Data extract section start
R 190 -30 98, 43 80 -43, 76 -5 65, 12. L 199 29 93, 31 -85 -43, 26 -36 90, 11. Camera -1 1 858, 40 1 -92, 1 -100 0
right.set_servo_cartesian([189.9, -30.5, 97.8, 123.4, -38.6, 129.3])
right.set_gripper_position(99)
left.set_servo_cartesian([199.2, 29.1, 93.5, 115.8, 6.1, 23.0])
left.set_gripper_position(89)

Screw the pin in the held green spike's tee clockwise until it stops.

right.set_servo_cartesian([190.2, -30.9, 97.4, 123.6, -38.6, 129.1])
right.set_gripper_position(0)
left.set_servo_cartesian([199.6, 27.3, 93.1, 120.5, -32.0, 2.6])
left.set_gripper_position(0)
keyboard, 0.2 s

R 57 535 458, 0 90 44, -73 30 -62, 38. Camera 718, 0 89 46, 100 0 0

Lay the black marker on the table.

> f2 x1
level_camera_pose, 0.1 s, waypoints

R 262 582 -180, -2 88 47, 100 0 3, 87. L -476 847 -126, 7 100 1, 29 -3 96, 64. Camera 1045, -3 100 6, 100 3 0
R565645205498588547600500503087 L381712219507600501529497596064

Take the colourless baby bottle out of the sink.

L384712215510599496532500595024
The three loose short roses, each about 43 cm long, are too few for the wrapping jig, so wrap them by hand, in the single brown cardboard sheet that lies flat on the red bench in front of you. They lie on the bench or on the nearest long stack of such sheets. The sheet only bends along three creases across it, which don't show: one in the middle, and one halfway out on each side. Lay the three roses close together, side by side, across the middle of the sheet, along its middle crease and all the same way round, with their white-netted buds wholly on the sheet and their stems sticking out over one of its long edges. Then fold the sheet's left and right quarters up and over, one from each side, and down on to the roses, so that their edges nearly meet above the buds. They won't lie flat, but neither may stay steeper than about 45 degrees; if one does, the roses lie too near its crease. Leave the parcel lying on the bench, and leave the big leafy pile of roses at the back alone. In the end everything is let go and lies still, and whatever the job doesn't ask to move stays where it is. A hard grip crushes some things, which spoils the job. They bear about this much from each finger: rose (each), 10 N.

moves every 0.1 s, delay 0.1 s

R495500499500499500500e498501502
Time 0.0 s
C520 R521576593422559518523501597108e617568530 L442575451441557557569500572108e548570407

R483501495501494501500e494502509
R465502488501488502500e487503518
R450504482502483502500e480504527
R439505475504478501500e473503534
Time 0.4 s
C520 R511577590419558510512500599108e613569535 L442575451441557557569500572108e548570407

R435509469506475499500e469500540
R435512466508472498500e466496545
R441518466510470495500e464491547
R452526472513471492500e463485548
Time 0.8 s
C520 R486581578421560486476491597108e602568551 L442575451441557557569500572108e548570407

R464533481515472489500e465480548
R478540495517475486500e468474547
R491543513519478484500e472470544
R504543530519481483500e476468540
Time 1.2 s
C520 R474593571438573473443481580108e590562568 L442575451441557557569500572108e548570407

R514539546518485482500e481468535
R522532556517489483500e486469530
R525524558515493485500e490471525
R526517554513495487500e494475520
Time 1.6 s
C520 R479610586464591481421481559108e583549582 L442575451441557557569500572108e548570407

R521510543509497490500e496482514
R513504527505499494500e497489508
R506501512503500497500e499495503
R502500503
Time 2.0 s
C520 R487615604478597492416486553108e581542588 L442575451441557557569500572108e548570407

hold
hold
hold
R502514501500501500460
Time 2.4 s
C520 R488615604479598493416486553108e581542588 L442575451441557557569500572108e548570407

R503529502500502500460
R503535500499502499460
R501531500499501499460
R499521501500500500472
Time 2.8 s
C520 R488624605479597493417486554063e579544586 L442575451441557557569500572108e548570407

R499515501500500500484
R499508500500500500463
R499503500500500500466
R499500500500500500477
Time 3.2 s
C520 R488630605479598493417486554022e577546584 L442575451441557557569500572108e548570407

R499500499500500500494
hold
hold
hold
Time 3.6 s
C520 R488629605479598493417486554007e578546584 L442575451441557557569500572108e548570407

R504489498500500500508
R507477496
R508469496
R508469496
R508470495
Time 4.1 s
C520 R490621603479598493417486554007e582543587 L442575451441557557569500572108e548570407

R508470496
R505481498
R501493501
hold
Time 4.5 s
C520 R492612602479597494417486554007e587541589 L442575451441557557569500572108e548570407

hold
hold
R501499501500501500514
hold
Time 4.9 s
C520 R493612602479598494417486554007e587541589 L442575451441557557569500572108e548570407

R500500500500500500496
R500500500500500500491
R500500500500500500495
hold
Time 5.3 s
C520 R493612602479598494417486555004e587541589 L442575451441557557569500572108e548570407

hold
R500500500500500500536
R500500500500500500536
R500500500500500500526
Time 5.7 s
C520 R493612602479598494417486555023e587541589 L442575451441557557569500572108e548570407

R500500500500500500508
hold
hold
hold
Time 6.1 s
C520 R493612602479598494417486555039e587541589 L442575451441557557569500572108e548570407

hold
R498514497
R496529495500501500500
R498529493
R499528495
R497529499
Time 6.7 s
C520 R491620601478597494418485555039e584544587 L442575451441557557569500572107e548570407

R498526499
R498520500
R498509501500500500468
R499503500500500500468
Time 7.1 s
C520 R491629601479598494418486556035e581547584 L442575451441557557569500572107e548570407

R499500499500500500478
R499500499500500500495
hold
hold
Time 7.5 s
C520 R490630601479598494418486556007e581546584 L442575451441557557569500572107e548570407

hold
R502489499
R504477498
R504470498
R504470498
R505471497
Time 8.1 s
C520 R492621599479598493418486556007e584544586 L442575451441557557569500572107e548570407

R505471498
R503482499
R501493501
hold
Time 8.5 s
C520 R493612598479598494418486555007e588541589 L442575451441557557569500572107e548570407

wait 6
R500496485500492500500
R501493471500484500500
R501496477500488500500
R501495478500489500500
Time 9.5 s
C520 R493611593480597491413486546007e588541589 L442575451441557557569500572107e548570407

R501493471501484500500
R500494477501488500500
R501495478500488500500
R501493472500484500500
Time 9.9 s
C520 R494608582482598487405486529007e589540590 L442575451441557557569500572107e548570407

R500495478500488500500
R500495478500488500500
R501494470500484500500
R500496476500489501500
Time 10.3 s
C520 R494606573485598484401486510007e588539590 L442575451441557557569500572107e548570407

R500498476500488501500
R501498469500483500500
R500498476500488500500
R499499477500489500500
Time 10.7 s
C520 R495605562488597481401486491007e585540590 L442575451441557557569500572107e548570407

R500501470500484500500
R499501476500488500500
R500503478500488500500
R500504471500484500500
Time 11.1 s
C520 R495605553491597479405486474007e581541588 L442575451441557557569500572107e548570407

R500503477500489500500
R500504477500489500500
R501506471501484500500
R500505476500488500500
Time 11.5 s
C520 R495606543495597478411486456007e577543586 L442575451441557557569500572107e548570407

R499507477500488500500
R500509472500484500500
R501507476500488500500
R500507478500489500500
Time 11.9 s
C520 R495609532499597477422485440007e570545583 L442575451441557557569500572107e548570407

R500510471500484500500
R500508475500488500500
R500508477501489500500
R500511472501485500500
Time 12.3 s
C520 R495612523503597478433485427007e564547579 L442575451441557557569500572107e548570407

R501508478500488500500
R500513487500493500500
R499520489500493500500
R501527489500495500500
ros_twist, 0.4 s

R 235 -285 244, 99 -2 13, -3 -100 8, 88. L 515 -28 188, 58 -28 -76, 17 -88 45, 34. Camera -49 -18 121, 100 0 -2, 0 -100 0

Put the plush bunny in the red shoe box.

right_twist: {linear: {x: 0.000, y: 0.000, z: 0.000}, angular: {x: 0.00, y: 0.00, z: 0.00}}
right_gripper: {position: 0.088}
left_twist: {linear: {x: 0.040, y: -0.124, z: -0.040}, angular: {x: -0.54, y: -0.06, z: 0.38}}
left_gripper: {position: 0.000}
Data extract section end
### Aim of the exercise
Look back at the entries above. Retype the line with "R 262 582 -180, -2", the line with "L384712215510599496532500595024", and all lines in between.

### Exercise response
R 262 582 -180, -2 88 47, 100 0 3, 87. L -476 847 -126, 7 100 1, 29 -3 96, 64. Camera 1045, -3 100 6, 100 3 0
R565645205498588547600500503087 L381712219507600501529497596064

Take the colourless baby bottle out of the sink.

L384712215510599496532500595024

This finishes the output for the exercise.